Adventurers with Guts

Hungry? Head to the Bworkball Inn, run by Krachan Porterr, the father of the Brakmar Gobbowl team's captain!

This is where the Bravenous, desperate for food before their matches so they can boost their aggressiveness on the field, go to fill their bellies (and quench their thirst, naturally!).

At the Burnt Cat Inn you can fill up on generous portions of wonderfully rich food.

You'll not find two salad leaves holding hands at the bottom of your plate here, unlike in certain puffed up places frequented by Bontarian snobs! Pickled lousy pigs ears, fried tripe donuts, and gobball kidney casserole are among the specialties popular with Brakmarians.

It's best to have a full gut when gutting the enemy!

An Uncompromising Militia

In Brakmar, you can count on one POW's severed hand the number of adventurers without a price on their head. So you should stop by the wanted notices room, which can be found in the Breastplate area. Who knows? Maybe you'll find your own mugshot there!

Are you looking to join the ranks of the Brakmarian army? No problem! But you should know that the training is long and dangerous… Many have burnt their wings before being able to proudly display the flamboyant red ones of the Brakmarian Warrior… 

Did You Know?

To travel between areas of the Dark City, a clever cable car network has recently been constructed. From the comfort of a Chafer-skull cabin, you can enjoy some of the bleakest landscapes and dreariest scenery you've ever seen.

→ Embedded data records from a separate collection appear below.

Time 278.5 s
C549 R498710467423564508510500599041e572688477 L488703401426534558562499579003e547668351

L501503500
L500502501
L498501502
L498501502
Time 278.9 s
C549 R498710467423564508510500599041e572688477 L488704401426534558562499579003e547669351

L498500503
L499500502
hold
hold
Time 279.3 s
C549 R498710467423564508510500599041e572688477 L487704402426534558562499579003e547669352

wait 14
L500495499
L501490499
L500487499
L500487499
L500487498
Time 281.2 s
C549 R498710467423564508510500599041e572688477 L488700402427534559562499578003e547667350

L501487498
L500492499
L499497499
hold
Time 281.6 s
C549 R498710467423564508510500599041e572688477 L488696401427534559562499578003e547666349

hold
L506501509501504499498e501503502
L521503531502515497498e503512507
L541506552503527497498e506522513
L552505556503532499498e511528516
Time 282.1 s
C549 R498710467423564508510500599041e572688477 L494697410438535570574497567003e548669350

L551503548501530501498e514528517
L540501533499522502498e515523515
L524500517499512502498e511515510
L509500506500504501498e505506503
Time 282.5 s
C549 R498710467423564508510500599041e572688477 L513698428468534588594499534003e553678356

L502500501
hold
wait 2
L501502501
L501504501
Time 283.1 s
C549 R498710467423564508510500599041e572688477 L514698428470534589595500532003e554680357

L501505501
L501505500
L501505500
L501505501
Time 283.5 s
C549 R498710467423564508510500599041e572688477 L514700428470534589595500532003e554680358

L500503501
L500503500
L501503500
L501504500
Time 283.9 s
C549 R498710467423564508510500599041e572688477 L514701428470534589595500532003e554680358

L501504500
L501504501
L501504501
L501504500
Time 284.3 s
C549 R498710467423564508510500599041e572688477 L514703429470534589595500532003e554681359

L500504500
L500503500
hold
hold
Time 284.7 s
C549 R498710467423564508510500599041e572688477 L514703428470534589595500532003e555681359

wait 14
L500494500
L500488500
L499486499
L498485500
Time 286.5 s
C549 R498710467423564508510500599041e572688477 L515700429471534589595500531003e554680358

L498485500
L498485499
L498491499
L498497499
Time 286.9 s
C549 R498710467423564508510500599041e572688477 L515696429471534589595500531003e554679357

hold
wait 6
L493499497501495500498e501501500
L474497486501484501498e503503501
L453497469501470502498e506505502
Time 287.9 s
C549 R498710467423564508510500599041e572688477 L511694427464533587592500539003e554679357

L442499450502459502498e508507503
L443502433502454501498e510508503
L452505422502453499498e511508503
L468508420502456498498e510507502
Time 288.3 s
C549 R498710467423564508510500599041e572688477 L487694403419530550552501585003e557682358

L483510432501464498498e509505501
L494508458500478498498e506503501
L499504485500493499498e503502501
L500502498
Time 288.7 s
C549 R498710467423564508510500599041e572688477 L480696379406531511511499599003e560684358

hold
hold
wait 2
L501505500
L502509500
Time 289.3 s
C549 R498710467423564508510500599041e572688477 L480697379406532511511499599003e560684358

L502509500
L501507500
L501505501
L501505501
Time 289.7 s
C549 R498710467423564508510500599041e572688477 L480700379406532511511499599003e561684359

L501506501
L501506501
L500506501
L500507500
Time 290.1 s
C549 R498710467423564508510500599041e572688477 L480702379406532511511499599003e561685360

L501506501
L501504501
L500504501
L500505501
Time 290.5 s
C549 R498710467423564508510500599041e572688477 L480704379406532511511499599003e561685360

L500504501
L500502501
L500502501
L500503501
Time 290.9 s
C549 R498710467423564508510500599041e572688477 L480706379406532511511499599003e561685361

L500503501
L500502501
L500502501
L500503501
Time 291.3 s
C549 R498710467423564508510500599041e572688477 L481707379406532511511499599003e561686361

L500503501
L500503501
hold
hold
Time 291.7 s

Djaul himself makes frequent visits to the Dark City. It's an opportunity for the protector of Descendre to take a good deep breath of stale sulfurous air and re-energize…

Of course, Brakmarian life is not just one long holiday. But deep down, doesn't that sound like music to your ears? Sleeping, unwinding, taking care of yourself… Life is too short to waste it on all that nonsense! In Brakmar, we all know that time is precious and that every second brings us closer to death… for the next enemy that crosses our path!

What are you waiting for? Wave the Brakmarian flag now!